Spain announced yesterday it will publish results of bank stress tests, throwing down the gauntlet to other euro zone nations to be more transparent about their financial systems. At the same time Berlin signalled a U-turn by dropping its resistance to the publication of stress test results on German banks.
Speculation persists that Madrid is preparing to make use of the euro zone's €750 billion loan guarantee scheme, agreed last month with the International Monetary Fund (IMF) and the EU Commission. Madrid-based business newspaper El Economistasaid yesterday that the EU, the IMF and US treasury were readying a €250 billion credit line for Spain, a report which was promptly denied in Brussels, Washington and the Spanish capital.
While similar reports in leading German newspapers have also been denied, it is widely acknowledged in official circles in Brussels that Madrid is coming under mounting strain because of a freeze in inter-bank lending and a spike in its borrowing costs.
Prime minister José Luis Zapatero is due to meet IMF managing director Dominique Strauss-Kahn tomorrow, although Madrid has said it will not be discussing any financial rescue for Spain.
Mr Zapatero unveiled new plans yesterday to overhaul his country’s rigid labour laws. At the same time, the premium investors’ demand to hold Spanish debt rose to its highest level against German debt since the single currency was originally established in 1999.
In the face of such pressure, EU leaders still hope to focus today on plans to deepen economic co-ordination to avert any repeat of the collapse that brought Greece to the brink of bankruptcy.
“It is usually in times like this that we can make progress in the European project,” commission chief José Manuel Barroso said. “The reality is that member states are ready to accept some proposals that some years ago or even some months ago were simply not acceptable.”

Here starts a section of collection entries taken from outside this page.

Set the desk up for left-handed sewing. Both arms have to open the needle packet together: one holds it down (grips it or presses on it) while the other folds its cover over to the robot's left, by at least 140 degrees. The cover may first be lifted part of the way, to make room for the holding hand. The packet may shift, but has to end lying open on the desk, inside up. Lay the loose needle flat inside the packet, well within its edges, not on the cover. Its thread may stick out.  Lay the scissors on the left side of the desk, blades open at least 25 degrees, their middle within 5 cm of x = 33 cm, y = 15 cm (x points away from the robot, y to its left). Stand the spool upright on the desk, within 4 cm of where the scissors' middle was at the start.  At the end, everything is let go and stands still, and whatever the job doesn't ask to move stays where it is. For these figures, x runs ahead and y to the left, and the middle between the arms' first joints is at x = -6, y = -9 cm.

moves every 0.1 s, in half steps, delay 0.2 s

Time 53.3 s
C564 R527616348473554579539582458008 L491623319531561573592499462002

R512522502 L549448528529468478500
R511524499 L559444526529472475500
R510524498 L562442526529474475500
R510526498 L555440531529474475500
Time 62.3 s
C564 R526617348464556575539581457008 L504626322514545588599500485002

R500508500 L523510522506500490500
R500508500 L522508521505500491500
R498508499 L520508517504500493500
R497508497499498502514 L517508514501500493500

Although draft summit conclusions say the leaders “agree” on measures to strengthen budgetary discipline and economic surveillance, they are at odds over sanctions. French president Nicolas Sarkozy had sought the creation of a new euro zone secretariat to oversee economic governance in the single currency area. This was seen, however, as an effort to weaken the ECB and German influence over budgetary surveillance.

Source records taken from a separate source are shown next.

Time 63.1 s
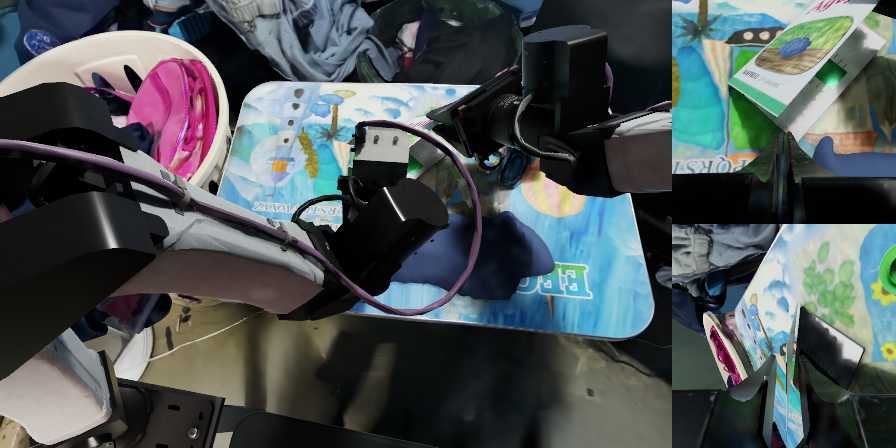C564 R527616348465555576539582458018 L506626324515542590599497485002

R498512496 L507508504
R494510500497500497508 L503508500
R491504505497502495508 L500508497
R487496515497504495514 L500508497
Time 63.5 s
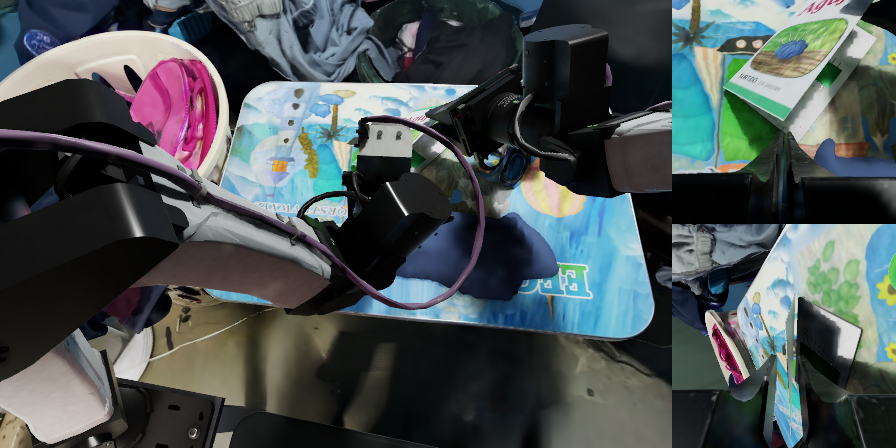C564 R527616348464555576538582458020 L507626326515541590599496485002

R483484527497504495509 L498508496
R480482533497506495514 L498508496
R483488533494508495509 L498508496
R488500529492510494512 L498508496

Although Mr Sarkozy backed down when he met Angela Merkel on Monday, the German chancellor wanted surveillance conducted in a 27-country framework.
Ireland supports this stance, which was seen to reflect Berlin’s determination to safeguard the influence over budgetary surveillance of its allies in Sweden, Britain and Poland.
The leaders will also agree to: open EU accession talks with Iceland; allow Estonia’s entry into the euro; agree new sanctions against Iran; and adopt general targets for a medium-term economic plan.